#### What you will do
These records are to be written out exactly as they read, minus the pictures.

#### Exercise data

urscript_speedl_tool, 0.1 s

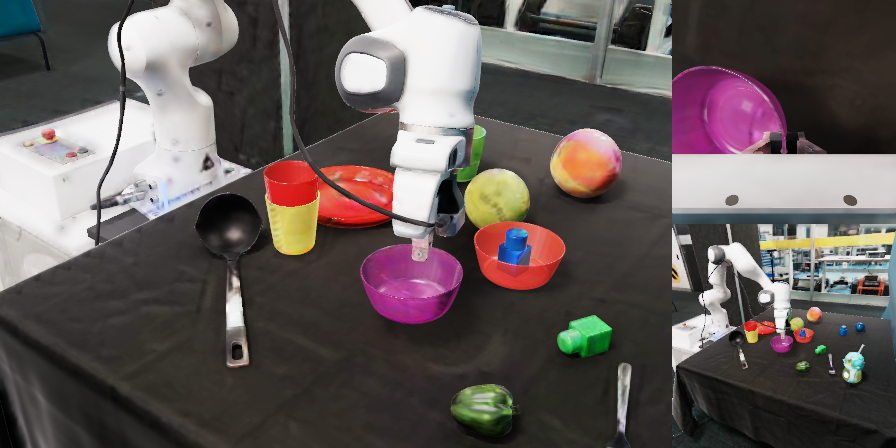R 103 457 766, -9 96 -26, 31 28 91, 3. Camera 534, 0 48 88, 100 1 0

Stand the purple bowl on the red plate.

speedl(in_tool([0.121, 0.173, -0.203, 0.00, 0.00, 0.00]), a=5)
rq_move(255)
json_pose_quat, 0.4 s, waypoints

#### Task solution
urscript_speedl_tool, 0.1 s

R 103 457 766, -9 96 -26, 31 28 91, 3. Camera 534, 0 48 88, 100 1 0

Stand the purple bowl on the red plate.

speedl(in_tool([0.121, 0.173, -0.203, 0.00, 0.00, 0.00]), a=5)
rq_move(255)
json_pose_quat, 0.4 s, waypoints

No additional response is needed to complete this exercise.